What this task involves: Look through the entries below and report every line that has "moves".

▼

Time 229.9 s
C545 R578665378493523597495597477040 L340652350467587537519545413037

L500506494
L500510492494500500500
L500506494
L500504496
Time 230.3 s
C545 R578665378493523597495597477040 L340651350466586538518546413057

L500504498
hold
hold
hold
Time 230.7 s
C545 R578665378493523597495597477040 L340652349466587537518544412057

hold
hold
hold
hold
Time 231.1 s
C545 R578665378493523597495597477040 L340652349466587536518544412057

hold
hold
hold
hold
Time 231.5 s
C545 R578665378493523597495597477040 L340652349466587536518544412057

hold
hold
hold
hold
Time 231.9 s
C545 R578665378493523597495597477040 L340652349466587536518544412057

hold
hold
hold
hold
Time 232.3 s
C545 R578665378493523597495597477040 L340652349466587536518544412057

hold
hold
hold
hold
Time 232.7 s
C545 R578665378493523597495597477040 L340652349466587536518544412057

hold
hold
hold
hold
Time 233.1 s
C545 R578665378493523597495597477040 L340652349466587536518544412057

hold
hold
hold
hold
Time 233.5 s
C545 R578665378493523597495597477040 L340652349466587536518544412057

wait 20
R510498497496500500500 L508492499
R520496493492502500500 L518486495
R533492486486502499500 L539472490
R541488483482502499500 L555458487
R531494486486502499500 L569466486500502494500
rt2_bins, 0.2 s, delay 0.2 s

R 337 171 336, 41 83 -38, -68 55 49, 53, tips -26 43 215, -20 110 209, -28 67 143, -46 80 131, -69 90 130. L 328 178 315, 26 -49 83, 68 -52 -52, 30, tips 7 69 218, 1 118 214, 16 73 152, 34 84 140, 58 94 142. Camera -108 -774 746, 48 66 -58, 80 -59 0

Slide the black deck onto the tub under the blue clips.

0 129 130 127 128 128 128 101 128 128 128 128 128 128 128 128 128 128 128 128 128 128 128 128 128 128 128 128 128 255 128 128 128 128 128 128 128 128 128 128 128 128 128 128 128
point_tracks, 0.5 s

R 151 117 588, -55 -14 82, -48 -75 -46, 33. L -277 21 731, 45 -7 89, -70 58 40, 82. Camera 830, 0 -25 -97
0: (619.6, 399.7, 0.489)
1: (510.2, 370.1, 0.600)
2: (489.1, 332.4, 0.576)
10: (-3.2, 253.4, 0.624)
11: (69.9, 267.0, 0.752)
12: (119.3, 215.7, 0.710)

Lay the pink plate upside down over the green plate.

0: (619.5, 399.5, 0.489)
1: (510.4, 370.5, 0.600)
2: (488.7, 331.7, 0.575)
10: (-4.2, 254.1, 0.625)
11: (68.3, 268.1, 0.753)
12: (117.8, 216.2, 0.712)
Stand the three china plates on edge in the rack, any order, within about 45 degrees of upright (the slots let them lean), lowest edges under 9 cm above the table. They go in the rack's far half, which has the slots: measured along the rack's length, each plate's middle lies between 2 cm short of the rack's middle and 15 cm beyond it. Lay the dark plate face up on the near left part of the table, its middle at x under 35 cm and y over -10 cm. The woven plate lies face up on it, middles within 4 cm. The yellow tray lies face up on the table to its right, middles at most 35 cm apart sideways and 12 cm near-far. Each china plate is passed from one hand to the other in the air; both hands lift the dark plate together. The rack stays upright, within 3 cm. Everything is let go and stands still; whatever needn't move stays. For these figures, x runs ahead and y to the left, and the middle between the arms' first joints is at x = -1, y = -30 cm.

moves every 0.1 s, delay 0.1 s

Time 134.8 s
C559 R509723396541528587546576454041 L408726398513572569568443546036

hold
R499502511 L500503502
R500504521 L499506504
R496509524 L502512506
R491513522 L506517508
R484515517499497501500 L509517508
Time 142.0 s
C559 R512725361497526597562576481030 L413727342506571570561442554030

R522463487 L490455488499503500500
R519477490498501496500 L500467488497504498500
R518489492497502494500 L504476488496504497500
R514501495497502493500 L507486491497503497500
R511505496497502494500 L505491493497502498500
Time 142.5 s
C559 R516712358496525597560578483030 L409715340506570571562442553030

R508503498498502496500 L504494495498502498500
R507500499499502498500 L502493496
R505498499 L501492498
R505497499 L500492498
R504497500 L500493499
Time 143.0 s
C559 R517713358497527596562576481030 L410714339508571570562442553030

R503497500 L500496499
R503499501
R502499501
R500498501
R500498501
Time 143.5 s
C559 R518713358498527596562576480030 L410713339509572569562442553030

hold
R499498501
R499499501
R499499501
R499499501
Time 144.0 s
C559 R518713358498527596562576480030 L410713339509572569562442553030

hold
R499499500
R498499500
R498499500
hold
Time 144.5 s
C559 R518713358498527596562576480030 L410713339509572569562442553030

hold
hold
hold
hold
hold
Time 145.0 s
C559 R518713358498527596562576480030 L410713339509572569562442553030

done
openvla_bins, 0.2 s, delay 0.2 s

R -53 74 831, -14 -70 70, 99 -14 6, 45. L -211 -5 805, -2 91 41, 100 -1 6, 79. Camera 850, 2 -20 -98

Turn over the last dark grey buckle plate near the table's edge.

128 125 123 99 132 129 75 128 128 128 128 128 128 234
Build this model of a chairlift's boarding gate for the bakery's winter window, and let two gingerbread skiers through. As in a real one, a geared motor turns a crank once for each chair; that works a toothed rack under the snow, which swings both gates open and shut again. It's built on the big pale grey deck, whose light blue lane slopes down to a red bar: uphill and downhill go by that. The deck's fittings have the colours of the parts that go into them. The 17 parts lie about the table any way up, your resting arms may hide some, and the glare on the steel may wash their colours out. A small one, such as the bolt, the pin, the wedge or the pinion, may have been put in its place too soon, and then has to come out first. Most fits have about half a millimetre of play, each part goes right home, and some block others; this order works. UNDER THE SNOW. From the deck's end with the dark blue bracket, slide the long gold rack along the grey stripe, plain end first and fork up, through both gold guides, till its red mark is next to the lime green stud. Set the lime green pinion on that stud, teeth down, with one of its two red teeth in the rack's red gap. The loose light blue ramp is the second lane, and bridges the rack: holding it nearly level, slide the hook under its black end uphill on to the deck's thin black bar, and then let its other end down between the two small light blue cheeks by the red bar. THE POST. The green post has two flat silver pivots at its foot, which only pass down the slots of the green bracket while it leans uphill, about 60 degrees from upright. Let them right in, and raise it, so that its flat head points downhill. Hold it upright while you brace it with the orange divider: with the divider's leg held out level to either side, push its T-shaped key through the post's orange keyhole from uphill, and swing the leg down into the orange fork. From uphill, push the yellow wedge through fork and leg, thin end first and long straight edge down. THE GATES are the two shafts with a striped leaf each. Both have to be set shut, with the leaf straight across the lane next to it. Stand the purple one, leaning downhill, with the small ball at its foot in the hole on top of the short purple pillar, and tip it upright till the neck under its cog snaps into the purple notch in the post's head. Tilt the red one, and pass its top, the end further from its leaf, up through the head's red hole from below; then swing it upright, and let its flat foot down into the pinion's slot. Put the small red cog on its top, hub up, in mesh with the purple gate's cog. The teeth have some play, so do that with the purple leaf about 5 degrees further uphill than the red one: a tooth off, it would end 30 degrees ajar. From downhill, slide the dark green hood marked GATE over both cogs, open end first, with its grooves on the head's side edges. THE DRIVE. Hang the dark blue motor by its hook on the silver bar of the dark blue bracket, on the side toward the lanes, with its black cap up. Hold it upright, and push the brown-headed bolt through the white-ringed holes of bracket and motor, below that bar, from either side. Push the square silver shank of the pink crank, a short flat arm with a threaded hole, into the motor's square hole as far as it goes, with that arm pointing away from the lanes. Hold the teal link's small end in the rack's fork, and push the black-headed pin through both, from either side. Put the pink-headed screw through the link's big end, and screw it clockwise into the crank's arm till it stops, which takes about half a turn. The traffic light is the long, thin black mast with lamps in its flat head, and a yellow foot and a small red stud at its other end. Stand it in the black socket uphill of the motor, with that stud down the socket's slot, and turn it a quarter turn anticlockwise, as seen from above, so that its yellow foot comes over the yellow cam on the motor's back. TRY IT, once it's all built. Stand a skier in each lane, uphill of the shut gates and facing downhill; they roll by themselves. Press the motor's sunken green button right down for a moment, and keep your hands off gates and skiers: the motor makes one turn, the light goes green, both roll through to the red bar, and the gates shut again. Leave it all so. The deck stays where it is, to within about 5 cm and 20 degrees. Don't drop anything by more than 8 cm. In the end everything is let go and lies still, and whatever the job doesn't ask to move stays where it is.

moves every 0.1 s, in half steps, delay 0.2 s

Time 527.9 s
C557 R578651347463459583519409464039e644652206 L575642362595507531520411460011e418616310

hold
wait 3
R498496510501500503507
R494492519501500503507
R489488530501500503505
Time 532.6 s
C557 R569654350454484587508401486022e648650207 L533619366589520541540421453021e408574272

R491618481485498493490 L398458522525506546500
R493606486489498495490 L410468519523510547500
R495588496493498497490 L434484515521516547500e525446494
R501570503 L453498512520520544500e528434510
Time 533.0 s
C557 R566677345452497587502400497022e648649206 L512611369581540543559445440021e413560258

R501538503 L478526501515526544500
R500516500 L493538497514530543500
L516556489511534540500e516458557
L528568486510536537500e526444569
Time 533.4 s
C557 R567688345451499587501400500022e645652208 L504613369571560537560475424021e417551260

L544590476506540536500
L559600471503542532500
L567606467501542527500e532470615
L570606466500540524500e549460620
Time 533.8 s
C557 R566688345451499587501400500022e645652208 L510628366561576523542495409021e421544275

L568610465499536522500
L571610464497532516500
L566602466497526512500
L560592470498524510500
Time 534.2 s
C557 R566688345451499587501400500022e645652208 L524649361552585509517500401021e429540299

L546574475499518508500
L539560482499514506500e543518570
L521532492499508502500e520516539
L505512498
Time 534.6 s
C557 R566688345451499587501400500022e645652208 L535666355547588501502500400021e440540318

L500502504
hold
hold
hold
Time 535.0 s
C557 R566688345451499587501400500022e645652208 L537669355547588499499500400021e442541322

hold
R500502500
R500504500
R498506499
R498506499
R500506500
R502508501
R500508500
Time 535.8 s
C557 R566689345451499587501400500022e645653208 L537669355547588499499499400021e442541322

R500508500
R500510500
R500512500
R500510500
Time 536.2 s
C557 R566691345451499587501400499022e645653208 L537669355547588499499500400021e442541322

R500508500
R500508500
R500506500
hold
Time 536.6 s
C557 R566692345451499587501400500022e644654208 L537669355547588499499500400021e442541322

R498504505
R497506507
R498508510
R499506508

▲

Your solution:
moves every 0.1 s, delay 0.1 s
moves every 0.1 s, in half steps, delay 0.2 s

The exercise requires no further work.